Do you finish reading every book you start? I don’t. Well, I do most of the time, but every now and then I start one where I just can’t justify my time. Life is short and there are too many good books calling my name. More than I can read in a lifetime.
It happened to me again recently. I’ve been trying to read it, hoping it would improve, but it just didn’t. I now have a better understanding of my own editor’s comments regarding passive versus active voice. This book is written almost entirely in passive voice. The author is merely telling the story rather than allowing the reader to experience it.

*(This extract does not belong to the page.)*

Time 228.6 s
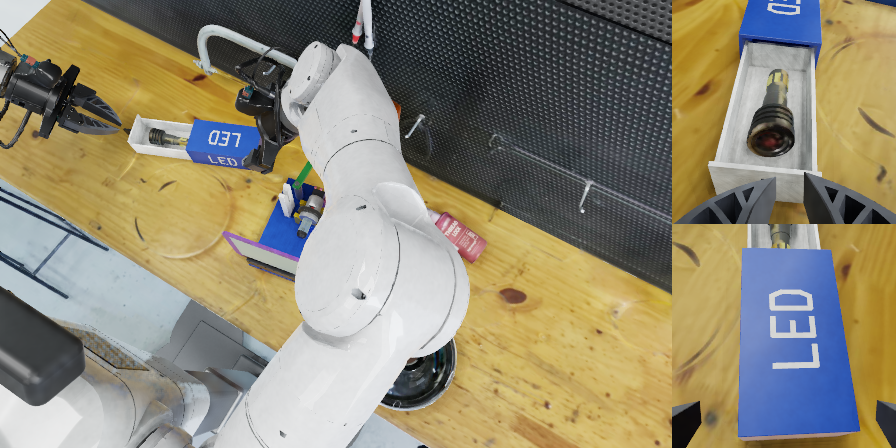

We did this…we did that…then time passed and we did something else… Very little dialogue and action mixing with the narrative. It keeps putting me to sleep.
This wouldn’t be the only reason I don’t finish a book. It has been several years, but the one before was confusing. It advertised as the first in a series, but it read like I was being dropped in the middle of whatever was happening to the heroine. The story’s premise was interesting, so I pushed on for a while hoping for a sudden clarification, but it never came so I deleted it from my kindle. Happy I had bought it on sale. The time before I quit early in a NYT best seller because I didn’t like the bad guys. I know, you’re not supposed to, but I REALLY didn’t like them.

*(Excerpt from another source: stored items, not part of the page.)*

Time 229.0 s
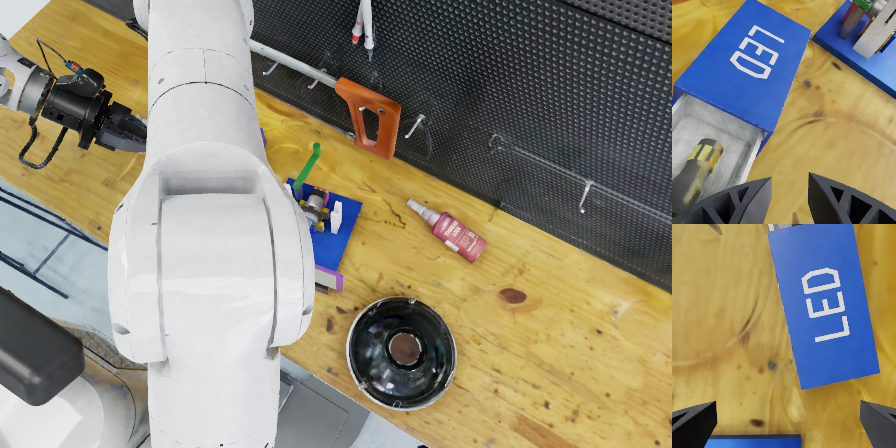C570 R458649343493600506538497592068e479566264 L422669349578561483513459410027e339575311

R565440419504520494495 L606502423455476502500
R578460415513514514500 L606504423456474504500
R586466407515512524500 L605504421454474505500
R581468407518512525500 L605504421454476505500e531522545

Each time I moved on to something else and was glad for it. Last week I picked up an Eloisa James book I purchased at a book signing several years back. I’ve had it in my to-be-read pile ever since and am reminded what is truly good writing. This one is hard to put down. I even feel a little sorry for the bad guy.

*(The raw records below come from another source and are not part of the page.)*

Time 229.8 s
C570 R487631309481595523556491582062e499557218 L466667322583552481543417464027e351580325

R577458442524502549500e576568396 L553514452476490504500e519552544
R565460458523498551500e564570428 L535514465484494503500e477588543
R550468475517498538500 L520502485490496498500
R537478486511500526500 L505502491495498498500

As I said, life’s too short to waste on a boring, or just plain bad, read. When I pick up a book, I want to be thrown head first into another time and place filled with interesting people who will help me forget whatever’s going on in my own world.
It’s the same when I’m writing. I spend more time editing the first chapter than any other. I know if I don’t catch my readers right from the start, the rest of the book doesn’t matter.